In discussions of grammar, we might refer to a colon as acting like a flare in the road—a symbolic promise that something important is coming. A semicolon in a sentence’s middle acts like a caesura does in music or verse—as a timely pause linking two related parts.

In biology, mitochondria are often referred to metaphorically as the powerhouse of the cell, while the liver is loosely referred to as the body’s “garbage can.”

In discussing fungi, there’s a bright yellow fungus that grows on wet logs in the northwestern US, and it can be compared visually to a pat of melting butter. Underground, the roots of some mushrooms resemble the legs of a toe-standing ballet dancer.

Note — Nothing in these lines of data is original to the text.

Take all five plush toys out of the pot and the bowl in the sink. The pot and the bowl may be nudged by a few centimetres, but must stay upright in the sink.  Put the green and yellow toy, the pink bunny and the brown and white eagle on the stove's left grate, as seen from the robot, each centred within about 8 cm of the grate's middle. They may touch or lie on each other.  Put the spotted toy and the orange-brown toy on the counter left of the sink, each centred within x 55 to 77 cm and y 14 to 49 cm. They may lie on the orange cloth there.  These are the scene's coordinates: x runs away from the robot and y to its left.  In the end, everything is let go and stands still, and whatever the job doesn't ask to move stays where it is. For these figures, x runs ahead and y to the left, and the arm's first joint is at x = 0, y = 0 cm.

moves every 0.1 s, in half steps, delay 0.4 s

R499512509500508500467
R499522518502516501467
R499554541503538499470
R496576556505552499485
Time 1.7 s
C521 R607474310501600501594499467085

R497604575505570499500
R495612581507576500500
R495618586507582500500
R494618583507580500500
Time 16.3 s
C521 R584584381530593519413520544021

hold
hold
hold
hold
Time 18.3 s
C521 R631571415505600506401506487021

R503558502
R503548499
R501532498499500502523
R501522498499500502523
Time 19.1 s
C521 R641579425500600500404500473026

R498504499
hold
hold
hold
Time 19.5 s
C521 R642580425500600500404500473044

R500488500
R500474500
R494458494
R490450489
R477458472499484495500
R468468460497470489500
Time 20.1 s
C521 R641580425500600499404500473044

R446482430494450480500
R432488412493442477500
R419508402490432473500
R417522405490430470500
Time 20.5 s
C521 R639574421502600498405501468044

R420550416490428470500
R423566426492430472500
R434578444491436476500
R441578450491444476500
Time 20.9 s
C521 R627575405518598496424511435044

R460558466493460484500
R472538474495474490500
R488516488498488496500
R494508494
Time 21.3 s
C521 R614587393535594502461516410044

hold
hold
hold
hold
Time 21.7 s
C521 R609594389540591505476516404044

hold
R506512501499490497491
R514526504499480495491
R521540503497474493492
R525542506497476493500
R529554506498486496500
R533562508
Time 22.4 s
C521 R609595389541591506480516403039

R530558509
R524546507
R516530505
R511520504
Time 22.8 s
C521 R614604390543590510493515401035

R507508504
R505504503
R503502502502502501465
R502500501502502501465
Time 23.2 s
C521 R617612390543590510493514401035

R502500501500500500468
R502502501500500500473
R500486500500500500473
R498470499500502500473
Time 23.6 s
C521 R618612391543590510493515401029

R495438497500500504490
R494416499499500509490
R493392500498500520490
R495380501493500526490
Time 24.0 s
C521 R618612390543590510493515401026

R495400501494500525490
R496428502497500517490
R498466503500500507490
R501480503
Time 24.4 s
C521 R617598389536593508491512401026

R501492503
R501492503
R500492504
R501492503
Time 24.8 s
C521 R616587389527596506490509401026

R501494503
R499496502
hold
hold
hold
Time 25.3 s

In information technology discussions, we often speak of cyberspace as a metaphorically parallel world, with clipboards for saving information, surfing as virtual travel, and gophers allowing us to tunnel through to some desired goal.

As examples from personal essays written by students, what follows are a few fundamental comparisons that writers made through analogy, simile, and metaphor, with their surrounding material further explaining the comparisons. Notice how none of the comparisons are difficult to grasp, but all are illuminating.

These ripples of space-time curvature, called gravity waves, are radiated outward much like ripples in a pond.

The model uses the compartmentalized cascade to treat the intrinsic pathway as a “black box” leading to the output of thrombin in the common pathway.

I established a home for myself in a metaphysical and emotional space: the space where my family, passions, and goals all intersect.

As these writers did, when composing personal essays you should consider the similes, metaphors, and analogies available—even if they are commonly used—as efficient ways to demonstrate stylistic creativity, represent your understanding of a topic, describe related phenomena, and discuss fundamental concepts important to your field.